As a sideline, I also refer to a common stereotype surrounding our profession amongst our worst detractors who accuse us for spreading anxiety in the organization and, in the extreme case, actually creating crisis to prove our worth.
I remember, many years ago, a private conversation with the mythical CEO of one of the world’s largest consulting companies and asking him if this was in any way true (his company was badmouthed about this amongst competitors, which goes to show that the most damaging attacks come from our own, not from others…).
He looked at me straight in the eyes and said: ‘Toni, of course we would never think of any such thing. Yet, I will tell you that only after having been really savaged by a nasty crisis does the self centred leadership of many organizations finally realize the importance of what we can bring to them…’ Honny soit qu mal y pense…
2.
The case study approach adopted by Business Schools, more recently migrated also into other walks of education has been continually criticized for delivering a ‘fix it all, if you do this..’ formula in a situation which, as you say, crisis never come twice the same way.
I had initially steered away from this academic case study approach referred to public relations with the alibi that, coming from professional practice, I knew very well that in each single real case many variables affecting events could not be exposed in any public setting (think of students twittering while you lecture…).
But I now accept that this is an imbecile approach and am returning on my steps.

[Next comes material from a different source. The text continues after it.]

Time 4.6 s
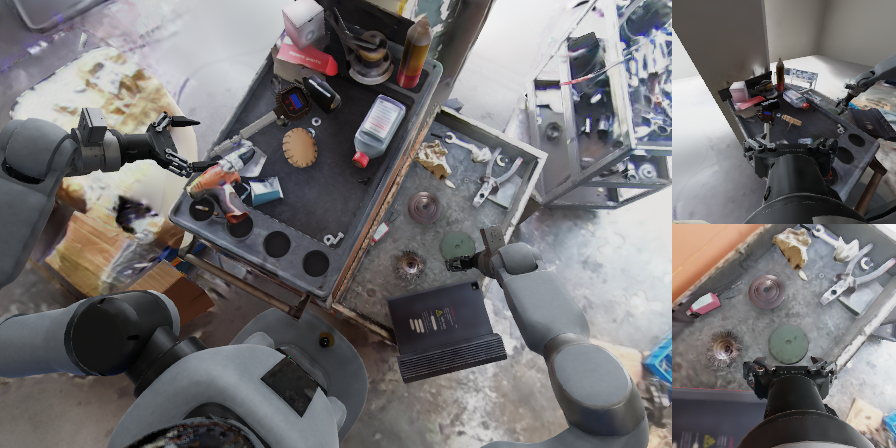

Basically, while wholeheartedly agreeing with Heather, I wish to caution myself and others on the risk of
-on one side-
taking a critical and uninformed position on a specific crisis without considering that each story is different and requires much knowledge (but if this was generalized then nobody would dare express oneself…an excellent idea for many….but then why do we read and comment blogs???),
and
-on the other side-
the risk that, based on detailed knowledge, we criticize the uninformed critics (in this case we would need to stop reading and, despite stereotypes and misinterpretations which are increasing at lightning speed, learning).

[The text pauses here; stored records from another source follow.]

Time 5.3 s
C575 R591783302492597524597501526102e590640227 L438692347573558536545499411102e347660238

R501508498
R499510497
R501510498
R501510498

To sum it up, what we would really need is a con-vincing approach to critically analyse, filter and absorb reality as it happens.
Thank you Heather for this wake up call and of course I would hope that someone might someday devise a just divine punishment for all those idiots (begin by looking in the mirror, Toni..) who will comment on anything just for the sake of ‘being’ and, in minor cases, ‘quoted’…..
Heather,
Thanks for this very thought-provoking post. It seems to me that part of the problem is how case studies are constructed and used. Too often they only cover what was done well without any coverage of what was done right, let alone critical thinking about the implications. Although I have no evidence to support this, I am confident that few organizations create a space for debriefings after crisis campaigns (or others) that include a review of what could have been done better. We have become very averse to such analysis, with an unhealthy overemphasis on only looking at the positive. From the consultant’s perspective, I think this means that we are also put in a position where we are judged only on our successful case studies rather than on the methodology to foster positive outcomes, but also learning.

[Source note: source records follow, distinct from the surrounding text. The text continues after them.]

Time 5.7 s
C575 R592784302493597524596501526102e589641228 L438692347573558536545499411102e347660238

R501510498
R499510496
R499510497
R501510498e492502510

This is something that concerns me a bit about our associations’ award programmes too. It’s good to recognize what has been done well, but why are we not also evaluating how feedback loops were incorporated and used to improve our work either in real-time or in future iterations? I for one believe that we learn more from our shortcomings than from our successes…precisely because what went well often relates to situational specificities whereas what went poorly often reveals the more universal truths.
We need to learn from the wisdom of Thomas Edison, who said, “I have not failed, I’ve just found 10,000 ways that won’t work.”